Wednesday, September 12, 2018

BEYOND A THEORY OF EVERYTHING




BEYOND A THEORY OF EVERTYTHING

After the experimental validation that the general theory of relativity in 1919, Einstein spent the rest of his life trying to develop a unified field theory that he hoped would link the forces of gravity, electricity and magnetism in one mathematically consistent paradigm. He was not successful, perhaps partly because the so-called weak and strong subatomic forces had not yet been discovered; but, even though Einstein didn’t succeed, his efforts inspired the search for what physicists began to refer to as the “theory of everything”. It was thought that such a theory would reveal all of the mathematical relationships between matter, energy, space and time. The idea that such a theory was possible fit into the philosophy of physicalism, a philosophy of science based on the belief that literally everything could be explained in terms of combinations and permutations of the four fundamental physical forms: matter, energy, space and time.

The dream of a theory of everything (TOE) is not new. In a sense, it expresses the goal of all science. The Greek philosopher Democritus (c.a. 460 – 370 BC), for example, thought that a complete understanding atoms, the building blocks of the universe, would lead to understanding everything.
Pierre-Simon Marquis de Laplace expressed it this way:
An intellect which at a certain moment would know all forces that set nature in motion, and all positions of all items of which nature is composed, if this intellect were also vast enough to submit these data to analysis, it would embrace in a single formula the movements of the greatest bodies of the universe and those of the tiniest atom; for such an intellect nothing would be uncertain and the future just like the past would be present before its eyes.
— Essai philosophique sur les probabilités, Introduction, 1814

Stephen Hawking, in a high-profile lecture in 1980, predicted that the coveted TOE would probably be found by the year 2000. Eight or ten years later, in an early popular book, he repeated the prediction more positively. but it still didn’t happen, but he kept thinking and writing about a final theory of everything in a series of books until he passed away in March 2018. In the 1980 lecture, he mistakenly stated that Kurt Gӧdel’s Incompleteness Theorem proved that a TOE based on physical axioms is possible. Later, he realized that Gӧdel’s theorem proved almost the exact opposite. It suggested that while a TOE might be possible, such a theory could not be derived from a finite set of physical axioms. This was not the first time Stephen Hawking had to revise statements he made about the mathematical description of a TOE. In the late 1960s, exploring solutions of Einstein’s field equations, he famously concluded that the big-bang universe began in a space-time singularity, a dimensionless point. But he had to reverse his position later, and in his book  A Brief History of Time, 1988, P. 50, he stated that "…there was in fact no singularity at the beginning of the universe."

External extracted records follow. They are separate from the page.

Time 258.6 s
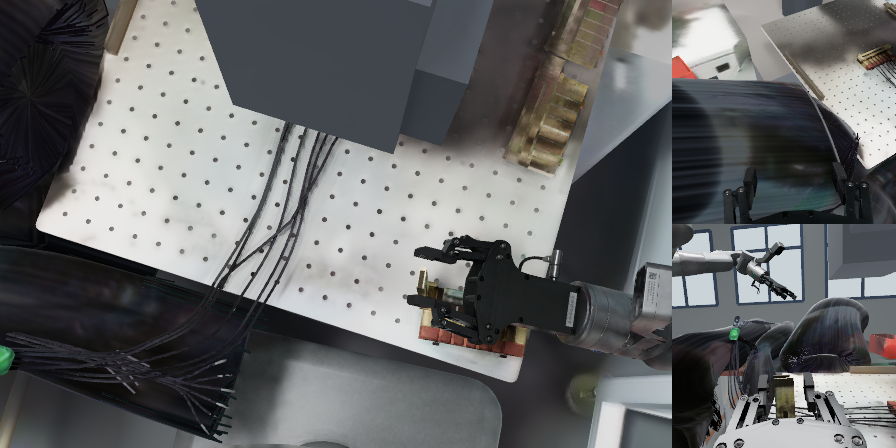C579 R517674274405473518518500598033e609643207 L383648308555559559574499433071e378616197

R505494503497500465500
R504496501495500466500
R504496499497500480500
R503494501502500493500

Stephen Hawking is not the first scientist to be wrong about something. In fact, I think you might be hard pressed to find a scientist who was or is never wrong, - even Einstein. Einstein called his decision regarding the cosmological constant in his relativity field equations his greatest blunder. His blunder was not that there was a cosmological constant. Understandably, he set the constant at the value necessary to have a stationary universe, which was the consensus among astronomers and cosmologists at the time (1917). The blunder he referred to was that he didn’t realize that the universe could be expanding, contracting or stationary, depending on the value of the constant.

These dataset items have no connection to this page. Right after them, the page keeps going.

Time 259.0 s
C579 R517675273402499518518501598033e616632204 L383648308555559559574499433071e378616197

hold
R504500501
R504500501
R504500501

It is not my intention to be unnecessarily critical of Professors Hawking and Einstein. Clearly, they were both geniuses, with reported IQs of 155 (Hawking) and 160 (Einstein), My point is that they were, after all, only human. They made mistakes. The level of fame attained by both men sometimes causes people to think of them as infallible. They were not. My second point is that science must move beyond the physicalist idea of a theory of everything.

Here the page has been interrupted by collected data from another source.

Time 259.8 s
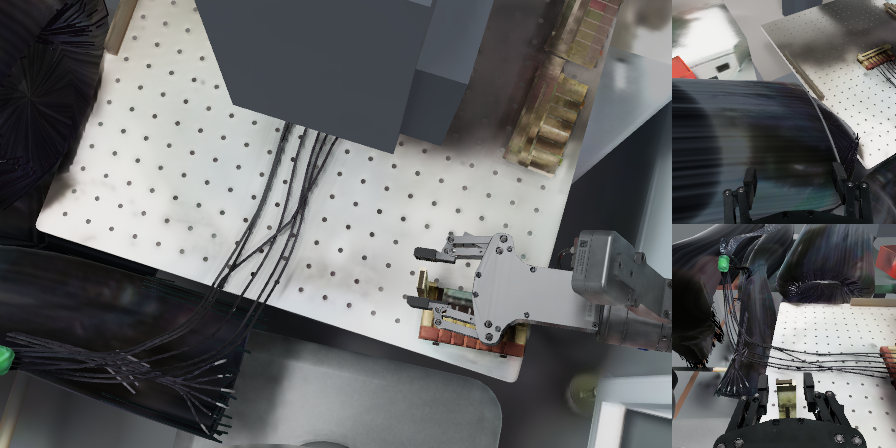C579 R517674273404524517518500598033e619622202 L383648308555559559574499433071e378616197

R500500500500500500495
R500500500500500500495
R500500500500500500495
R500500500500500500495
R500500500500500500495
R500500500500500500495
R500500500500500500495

The TOE envisioned by physicalists is a serious misdirection of scientific efforts toward a shiny object that does not exist. As Max Planck stated unequivocally: “there is no matter as such”. With the discovery of gimmel, the third form of the substance of reality, a form that has no mass or energy, we know that a large portion of the universe is not physical in the sense of consisting of physical matter and energy as measured in the Large Hadron Collider. We have shown with TDVP that most of what is being called dark matter and dark energy, is not matter or energy at all. It is the form of reality we are calling gimmel, and it likely has a direct relationship to what has traditionally been called spirit or consciousness.

A real description of reality must include all of reality, including consciousness, not just the physical tip of the iceberg.